14.3.3 Run cross-validation
starttime<-proc.time()[3]
parentWiseCV<-runParentWiseCrossVal(nrepeats=2,nfolds=5,seed=121212,
modelType="A",
ncores=10,
ped=ped,
blups=blups,
dosages=dosages,
haploMat=haploMat,
grms=grms,
recombFreqMat = recombFreqMat,
selInd = TRUE, SIwts = SIwts)
elapsed<-proc.time()[3]-starttime; elapsed/60
Took about 3.5 minutes using 10 cores on my 16 core - 64 GB RAM machine.

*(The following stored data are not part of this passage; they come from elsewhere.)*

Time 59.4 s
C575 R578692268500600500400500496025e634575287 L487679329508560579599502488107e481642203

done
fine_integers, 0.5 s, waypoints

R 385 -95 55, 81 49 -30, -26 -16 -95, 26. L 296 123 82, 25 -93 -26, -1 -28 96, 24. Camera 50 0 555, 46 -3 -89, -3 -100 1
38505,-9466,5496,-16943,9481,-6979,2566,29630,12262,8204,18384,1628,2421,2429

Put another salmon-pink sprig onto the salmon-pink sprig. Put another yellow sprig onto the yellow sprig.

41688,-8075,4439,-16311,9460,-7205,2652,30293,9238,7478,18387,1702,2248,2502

Memory usagage wasn’t bad.
14.3.5 Plot results
You will find the output of runParentWiseCrossVal
is a list with two elements: “meanPredAccuracy” and “varPredAccuracy”
Take a peak at both to see how it’s formatted:
parentWiseCV$meanPredAccuracy %>% head
#> # A tibble: 6 × 7
#> Repeat Fold modelType predOf Trait predVSobs AccuracyEst
#> <chr> <chr> <chr> <chr> <chr> <list> <dbl>
#> 1 Repeat1 Fold1 A MeanBV SELI… <tibble … -0.229
#> 2 Repeat1 Fold1 A MeanBV DM <tibble … -0.385
#> 3 Repeat1 Fold1 A MeanBV logD… <tibble … NaN
#> 4 Repeat1 Fold1 A MeanBV logF… <tibble … -0.771
#> 5 Repeat1 Fold2 A MeanBV SELI… <tibble … NaN
#> 6 Repeat1 Fold2 A MeanBV DM <tibble … NaN
parentWiseCV$varPredAccuracy %>% head
#> # A tibble: 6 × 8
#> Repeat Fold modelType predOf Trait1 Trait2 predVSobs
#> <chr> <chr> <chr> <chr> <chr> <chr> <list>
#> 1 Repeat1 Fold1 A VarBV SELIND SELIND <tibble [6…
#> 2 Repeat1 Fold1 A VarBV DM DM <tibble [6…
#> 3 Repeat1 Fold1 A VarBV DM logDYLD <tibble [6…
#> 4 Repeat1 Fold1 A VarBV DM logFYLD <tibble [6…
#> 5 Repeat1 Fold1 A VarBV logDYLD logDYLD <tibble [6…
#> 6 Repeat1 Fold1 A VarBV logDYLD logFYLD <tibble [6…
#> # … with 1 more variable: AccuracyEst <dbl>
parentWiseCV$meanPredAccuracy %>%
ggplot(.,aes(x=Trait,y=AccuracyEst,fill=Trait)) + geom_boxplot() +
labs(title="Accuracy Predicting Family Means")
#> Warning: Removed 29 rows containing non-finite values
#> (stat_boxplot).
Obviously not a good result, must have to do with the tiny dataset both for training prediction models (to get marker effects) and in terms of the small number of family-members in the small number of families available.
parentWiseCV$varPredAccuracy %>%
# this will format the two column information
# indicating variances and covariances
# into a single variable for the plot
mutate(VarParam=paste0(Trait1,"\n",Trait2)) %>%
ggplot(.,aes(x=VarParam,y=AccuracyEst,fill=VarParam)) + geom_boxplot()
#> Warning: Removed 57 rows containing non-finite values
#> (stat_boxplot).
Surprising the variance accuracy actually appears much better than the mean accuracy… should definitely take this with equal skepticism to the result for the mean, for the same reasons!